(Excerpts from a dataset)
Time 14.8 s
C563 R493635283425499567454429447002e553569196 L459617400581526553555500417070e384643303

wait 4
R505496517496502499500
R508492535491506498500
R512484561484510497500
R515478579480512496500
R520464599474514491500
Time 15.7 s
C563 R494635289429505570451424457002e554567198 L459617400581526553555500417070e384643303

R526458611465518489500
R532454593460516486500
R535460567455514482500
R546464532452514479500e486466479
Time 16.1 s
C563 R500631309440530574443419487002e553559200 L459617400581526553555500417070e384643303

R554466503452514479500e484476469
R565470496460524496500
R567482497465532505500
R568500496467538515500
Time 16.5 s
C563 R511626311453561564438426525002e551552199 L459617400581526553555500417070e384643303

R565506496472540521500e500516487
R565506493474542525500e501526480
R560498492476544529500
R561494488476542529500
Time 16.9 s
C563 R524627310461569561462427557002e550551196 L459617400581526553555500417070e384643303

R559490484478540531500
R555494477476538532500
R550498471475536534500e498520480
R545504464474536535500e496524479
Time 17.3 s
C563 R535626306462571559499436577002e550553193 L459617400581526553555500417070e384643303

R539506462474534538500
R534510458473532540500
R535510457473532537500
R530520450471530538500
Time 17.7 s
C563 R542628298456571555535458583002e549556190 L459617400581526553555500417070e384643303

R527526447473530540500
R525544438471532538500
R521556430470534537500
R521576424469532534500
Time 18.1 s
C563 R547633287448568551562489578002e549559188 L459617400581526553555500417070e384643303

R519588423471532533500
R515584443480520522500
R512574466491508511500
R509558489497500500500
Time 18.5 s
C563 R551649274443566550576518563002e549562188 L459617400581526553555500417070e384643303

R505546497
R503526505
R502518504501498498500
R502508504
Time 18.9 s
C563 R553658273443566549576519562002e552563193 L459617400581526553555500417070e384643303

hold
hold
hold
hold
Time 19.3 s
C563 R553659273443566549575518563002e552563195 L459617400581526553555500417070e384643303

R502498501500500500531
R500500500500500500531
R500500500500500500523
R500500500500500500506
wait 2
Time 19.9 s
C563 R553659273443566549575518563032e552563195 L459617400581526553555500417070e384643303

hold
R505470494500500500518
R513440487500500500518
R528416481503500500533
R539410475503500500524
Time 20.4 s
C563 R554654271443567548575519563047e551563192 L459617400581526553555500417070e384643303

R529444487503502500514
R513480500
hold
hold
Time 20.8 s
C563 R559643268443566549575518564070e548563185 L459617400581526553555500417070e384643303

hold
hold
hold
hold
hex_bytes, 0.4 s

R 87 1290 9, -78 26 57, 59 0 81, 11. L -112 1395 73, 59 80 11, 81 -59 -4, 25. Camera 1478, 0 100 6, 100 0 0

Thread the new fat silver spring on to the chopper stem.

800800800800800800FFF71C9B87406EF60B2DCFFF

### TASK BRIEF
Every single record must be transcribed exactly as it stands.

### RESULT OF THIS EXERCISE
Time 14.8 s
C563 R493635283425499567454429447002e553569196 L459617400581526553555500417070e384643303

wait 4
R505496517496502499500
R508492535491506498500
R512484561484510497500
R515478579480512496500
R520464599474514491500
Time 15.7 s
C563 R494635289429505570451424457002e554567198 L459617400581526553555500417070e384643303

R526458611465518489500
R532454593460516486500
R535460567455514482500
R546464532452514479500e486466479
Time 16.1 s
C563 R500631309440530574443419487002e553559200 L459617400581526553555500417070e384643303

R554466503452514479500e484476469
R565470496460524496500
R567482497465532505500
R568500496467538515500
Time 16.5 s
C563 R511626311453561564438426525002e551552199 L459617400581526553555500417070e384643303

R565506496472540521500e500516487
R565506493474542525500e501526480
R560498492476544529500
R561494488476542529500
Time 16.9 s
C563 R524627310461569561462427557002e550551196 L459617400581526553555500417070e384643303

R559490484478540531500
R555494477476538532500
R550498471475536534500e498520480
R545504464474536535500e496524479
Time 17.3 s
C563 R535626306462571559499436577002e550553193 L459617400581526553555500417070e384643303

R539506462474534538500
R534510458473532540500
R535510457473532537500
R530520450471530538500
Time 17.7 s
C563 R542628298456571555535458583002e549556190 L459617400581526553555500417070e384643303

R527526447473530540500
R525544438471532538500
R521556430470534537500
R521576424469532534500
Time 18.1 s
C563 R547633287448568551562489578002e549559188 L459617400581526553555500417070e384643303

R519588423471532533500
R515584443480520522500
R512574466491508511500
R509558489497500500500
Time 18.5 s
C563 R551649274443566550576518563002e549562188 L459617400581526553555500417070e384643303

R505546497
R503526505
R502518504501498498500
R502508504
Time 18.9 s
C563 R553658273443566549576519562002e552563193 L459617400581526553555500417070e384643303

hold
hold
hold
hold
Time 19.3 s
C563 R553659273443566549575518563002e552563195 L459617400581526553555500417070e384643303

R502498501500500500531
R500500500500500500531
R500500500500500500523
R500500500500500500506
wait 2
Time 19.9 s
C563 R553659273443566549575518563032e552563195 L459617400581526553555500417070e384643303

hold
R505470494500500500518
R513440487500500500518
R528416481503500500533
R539410475503500500524
Time 20.4 s
C563 R554654271443567548575519563047e551563192 L459617400581526553555500417070e384643303

R529444487503502500514
R513480500
hold
hold
Time 20.8 s
C563 R559643268443566549575518564070e548563185 L459617400581526553555500417070e384643303

hold
hold
hold
hold
hex_bytes, 0.4 s

R 87 1290 9, -78 26 57, 59 0 81, 11. L -112 1395 73, 59 80 11, 81 -59 -4, 25. Camera 1478, 0 100 6, 100 0 0

Thread the new fat silver spring on to the chopper stem.

800800800800800800FFF71C9B87406EF60B2DCFFF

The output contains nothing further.